2009 was a year of change for me, with dramatic and unplanned changes in my career direction.

I also found that 2009 was the Year of Twitter, exactly as Kate Carruthers posted, (along with blogging on other areas of her 2009 year of personal growth). Harold Jarche also called 2009 the Year of the Tweet.

Ironically some folks have now predicted the death of social media (eg Twitter) - whilst others provocatively suggested that Twitter will only be populated by social media experts (all 16,000+ of them) in future years. And the Librarians have been pondering the future of the Library in a Kindle era, where it has been reported that the sale of E-book readers like Kindle outsold print books in this holiday season.

Adaptability seems an appropriate strategy, especially as 2009 was defined as the Charles Darwin anniversary year . Valdis Krebs had tweeted Darwin in 2009 "It's not the strongest of the species that survive, but those most able to adapt." Seeing the Darwin exhibition, at the National Museum of Australia, in January 2009 was truly amazing, in being able to see original documents and exhibits.

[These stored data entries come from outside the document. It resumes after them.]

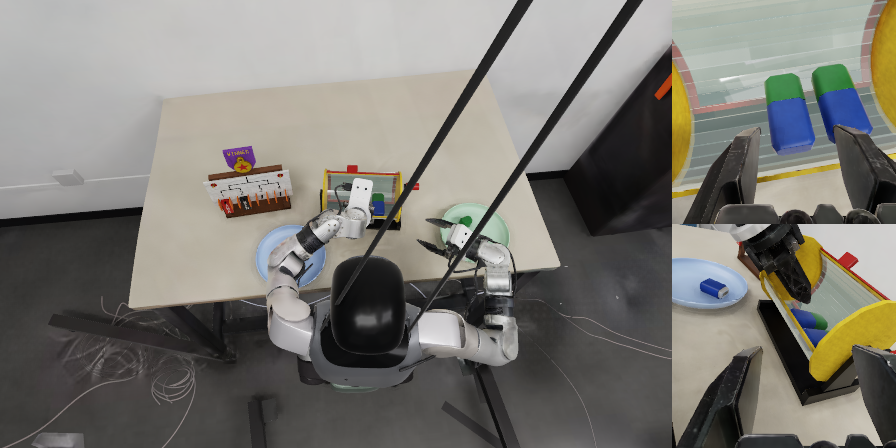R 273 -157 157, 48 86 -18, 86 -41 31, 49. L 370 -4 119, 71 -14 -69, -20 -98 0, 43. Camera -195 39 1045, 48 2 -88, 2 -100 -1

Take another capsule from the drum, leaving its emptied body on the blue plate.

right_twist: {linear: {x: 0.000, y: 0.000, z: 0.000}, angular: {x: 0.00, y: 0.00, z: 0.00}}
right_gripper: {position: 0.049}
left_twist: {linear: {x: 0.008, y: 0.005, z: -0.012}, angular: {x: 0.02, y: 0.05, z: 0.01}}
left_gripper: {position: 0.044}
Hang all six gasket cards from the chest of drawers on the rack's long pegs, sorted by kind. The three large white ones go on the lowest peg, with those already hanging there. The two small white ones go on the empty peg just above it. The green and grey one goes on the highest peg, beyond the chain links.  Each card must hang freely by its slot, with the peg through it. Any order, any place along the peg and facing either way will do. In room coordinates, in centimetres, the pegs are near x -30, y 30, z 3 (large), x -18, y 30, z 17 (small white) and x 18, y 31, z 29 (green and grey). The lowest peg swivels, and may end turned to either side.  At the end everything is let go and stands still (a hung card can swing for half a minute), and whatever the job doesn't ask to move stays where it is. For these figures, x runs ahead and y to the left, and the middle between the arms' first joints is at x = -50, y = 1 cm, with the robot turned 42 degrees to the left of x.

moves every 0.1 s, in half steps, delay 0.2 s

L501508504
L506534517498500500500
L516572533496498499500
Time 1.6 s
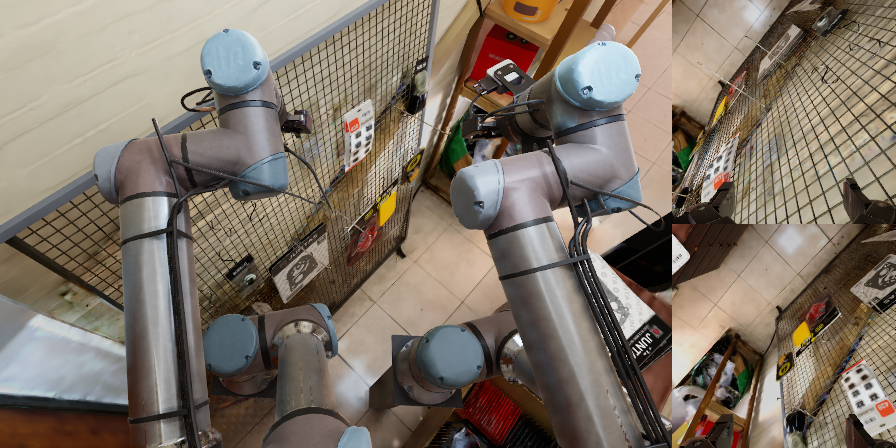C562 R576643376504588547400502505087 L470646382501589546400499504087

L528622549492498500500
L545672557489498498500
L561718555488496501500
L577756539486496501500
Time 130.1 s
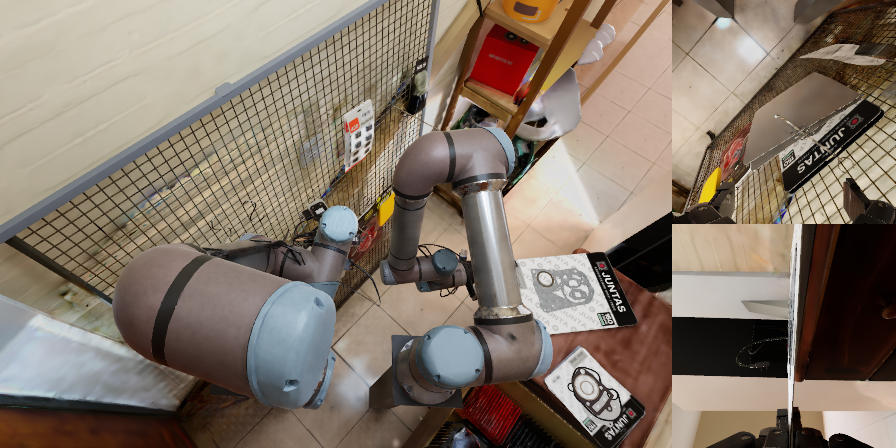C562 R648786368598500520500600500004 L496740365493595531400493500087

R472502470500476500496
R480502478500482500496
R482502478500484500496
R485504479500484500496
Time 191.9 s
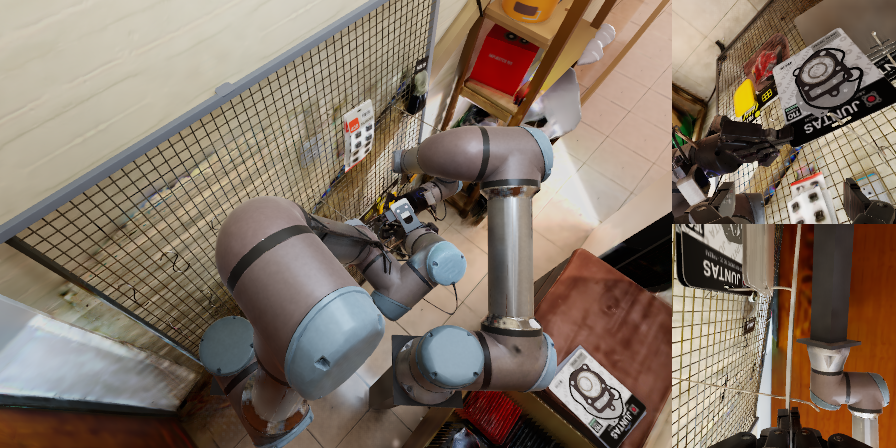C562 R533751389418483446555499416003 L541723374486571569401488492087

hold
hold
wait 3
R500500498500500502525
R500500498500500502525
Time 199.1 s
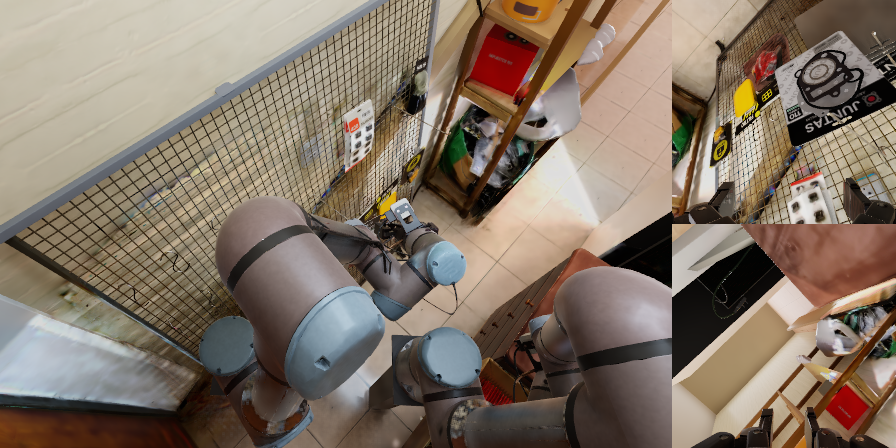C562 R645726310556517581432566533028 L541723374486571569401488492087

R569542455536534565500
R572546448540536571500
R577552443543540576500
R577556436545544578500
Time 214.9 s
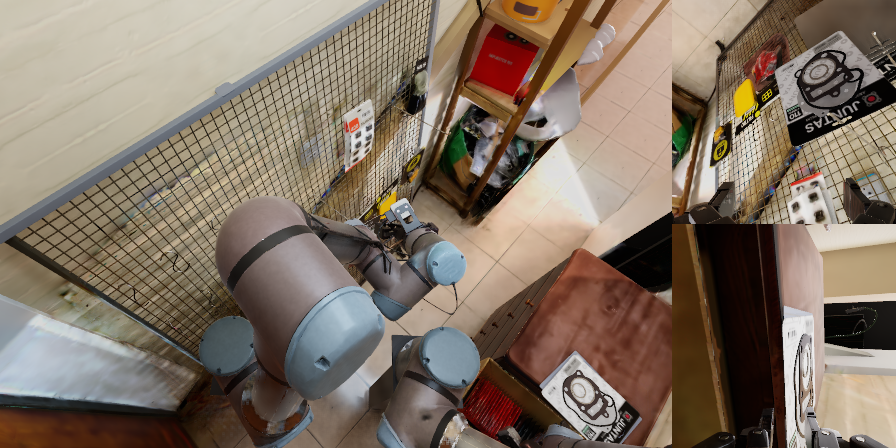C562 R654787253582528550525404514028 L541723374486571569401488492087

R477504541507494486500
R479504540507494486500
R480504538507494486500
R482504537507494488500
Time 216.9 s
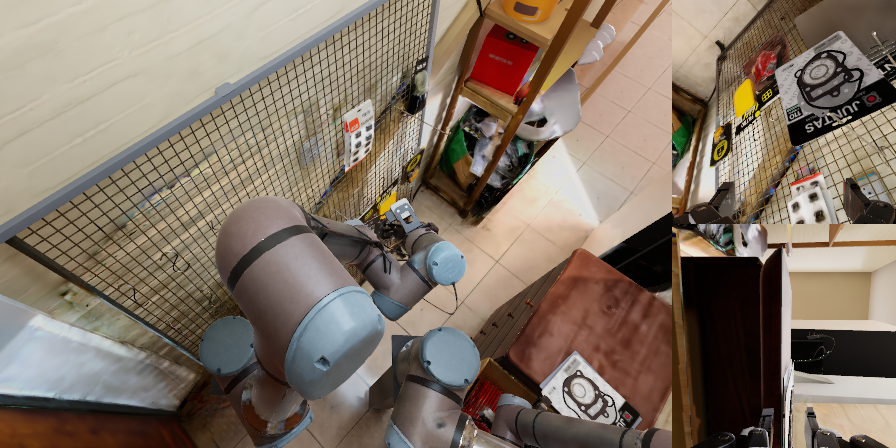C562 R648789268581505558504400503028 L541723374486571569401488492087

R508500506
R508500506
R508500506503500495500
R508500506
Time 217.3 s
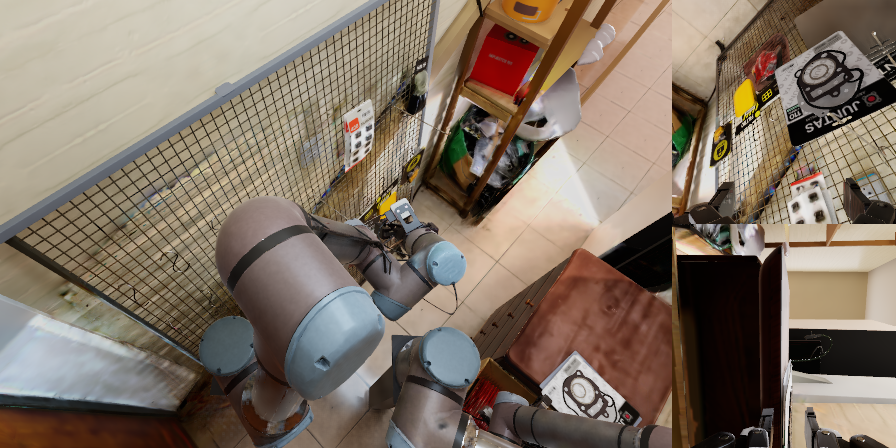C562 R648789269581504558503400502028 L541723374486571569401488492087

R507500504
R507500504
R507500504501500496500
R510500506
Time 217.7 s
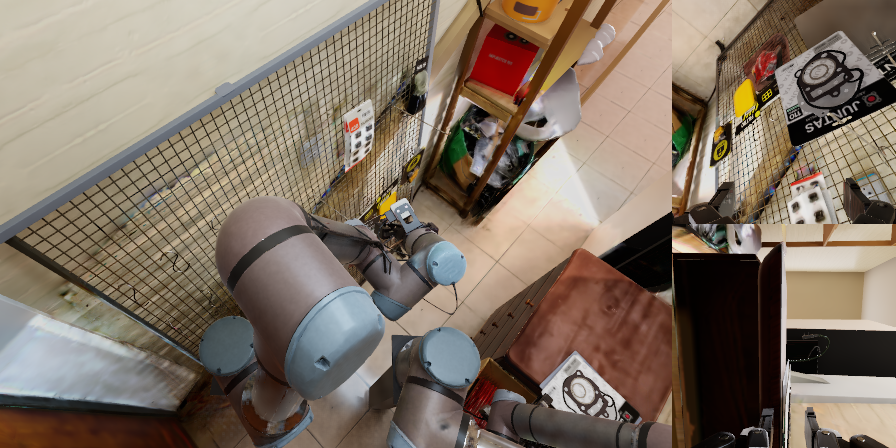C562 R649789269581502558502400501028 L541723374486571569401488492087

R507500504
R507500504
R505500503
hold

I guess that is why I still like to read the print edition of New Scientist along with its tweets & web articles. I like to be amazed unexpectedly. And sometimes my Teen even takes a peek at the latest print edition and be amazed over breakfast. This morning, in the latest print edition (Vol 204 No. 2739/40/410), I read of Bill Bryson's new book "Seeing Further: The story of science in the Royal Society". And amazing is a comment that Bryson makes about his observation of the passion of scientists, "In fact everything that happens anywwhere is amazing if you stop and consider it."

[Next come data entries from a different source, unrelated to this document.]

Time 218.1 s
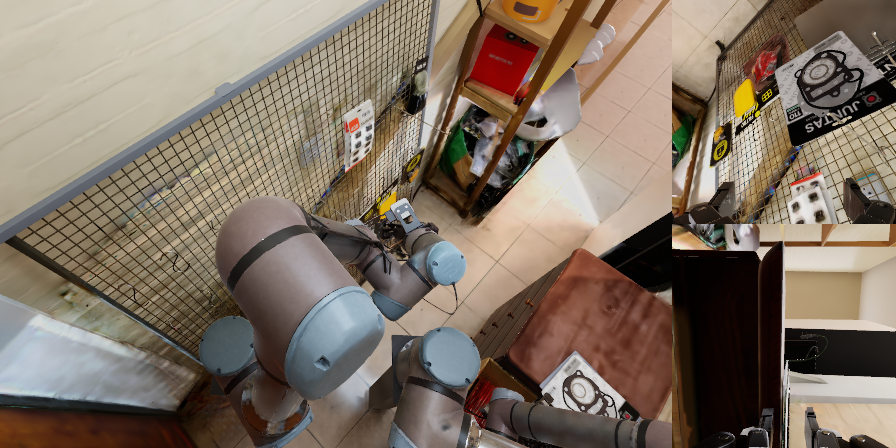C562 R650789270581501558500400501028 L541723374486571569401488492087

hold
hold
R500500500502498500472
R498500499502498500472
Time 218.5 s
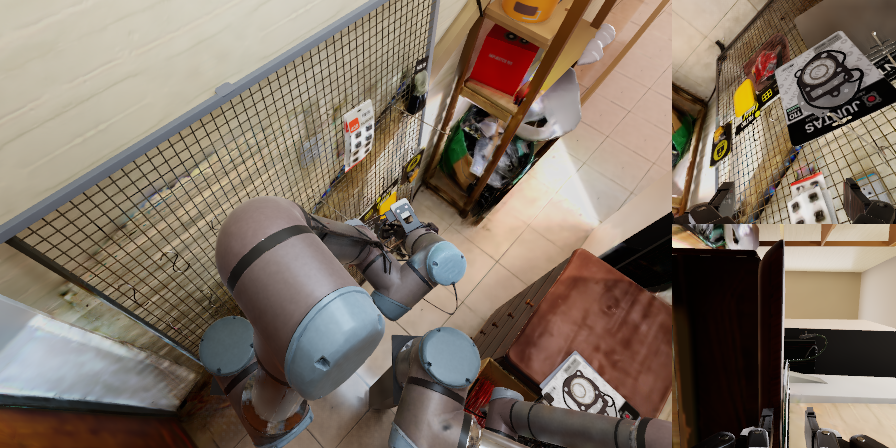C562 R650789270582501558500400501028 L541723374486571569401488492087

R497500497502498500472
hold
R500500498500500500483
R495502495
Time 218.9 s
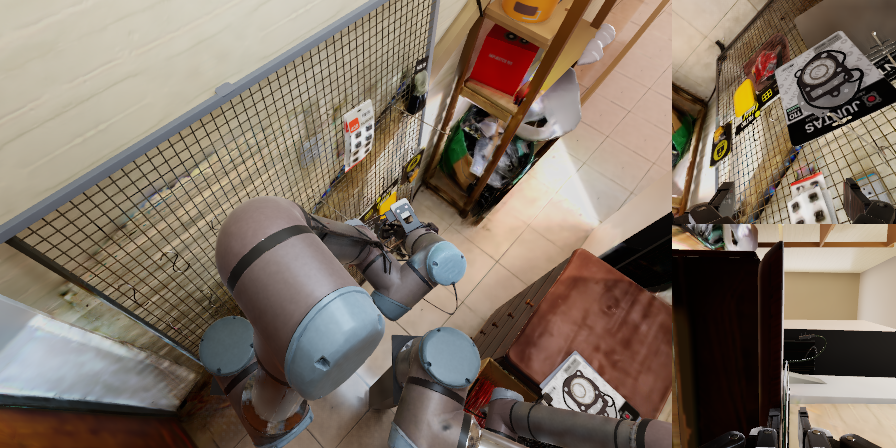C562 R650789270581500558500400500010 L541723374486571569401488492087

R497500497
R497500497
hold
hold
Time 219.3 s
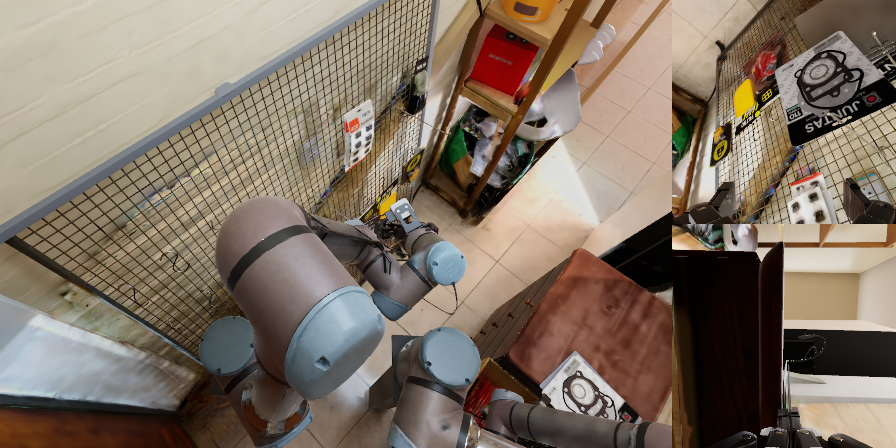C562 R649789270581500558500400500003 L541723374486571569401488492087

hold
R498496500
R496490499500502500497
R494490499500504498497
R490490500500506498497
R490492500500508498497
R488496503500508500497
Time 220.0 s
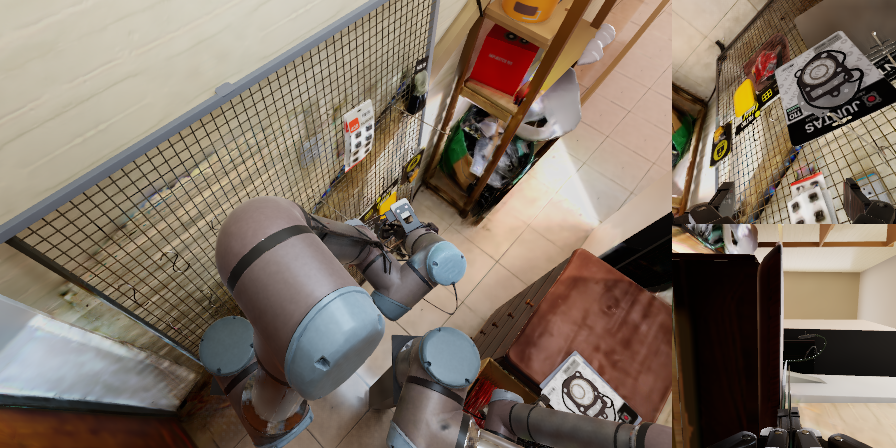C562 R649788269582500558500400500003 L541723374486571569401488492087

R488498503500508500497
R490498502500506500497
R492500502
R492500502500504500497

A favourite quote of mine is "If I have seen further it is only by standing on the shoulders of giants. " I had always thought that it was originally uttered nearly 350 years ago by Sir Isaac Newton, in his 1676 letter to Robert Hooke. I had loved the 1970's Harvard Project Physics course in my senior high school years where I learned of Newton and many other Physicists, as the course seemed to make Physics come alive for me.

So today I was surprised to learn that Newton had in fact been quoting from Bernard of Chartres 500 years earlier in 1159.

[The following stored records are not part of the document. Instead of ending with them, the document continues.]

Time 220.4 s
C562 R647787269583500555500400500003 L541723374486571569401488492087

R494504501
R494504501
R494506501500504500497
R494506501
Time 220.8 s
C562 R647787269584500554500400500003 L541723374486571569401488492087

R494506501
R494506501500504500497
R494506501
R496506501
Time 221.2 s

Apparently "Bernard of Chartres used to say that we are like dwarfs on the shoulders of giants, so that we can see more than they, and things at a greater distance, not by virtue of any sharpness of sight on our part, or any physical distinction, but because we are carried high and raised up."

Today, on this first day of 2010, "Seeing further" just seemed to keep popping out at me. Not only in New Scientist, but even in the latest issue of Oz lifestyle mag (Better Homes & Gardens), where its Editor, Juliet Zaetta, quoted Kurt Vonnegut Jnr, "I want to stay as close to the edge as I can without going over. Out on the edge you can see all kinds of things you can't see from the centre."

I know that Twitter and many of those 16,000+ self-styled social media experts had already helped me see a lot more in 2009 than I could have ever imagined before attending ACTKM08.

So where to for 2010 ?

Harold Jarche has proclaimed 2010 as the Year of the Community Manager.

And in her forecast for 2010, Venessa Miemis quoted from the Wall Street Journal "Jobs of the future will require skills in trendtracking, strategy and design.by their giant size." This all seems to me to resonate with Harold Jarche's "Personal Knowledge Management" focus.

Inevitably Twitter, along with other social media platforms such as blog posts and RSS feeds, is going to be a key part of my personal trendtracking, as I embrace my new career direction in 2010.

And I would like to thank, in advance, all of those who will help me to See Further in 2010.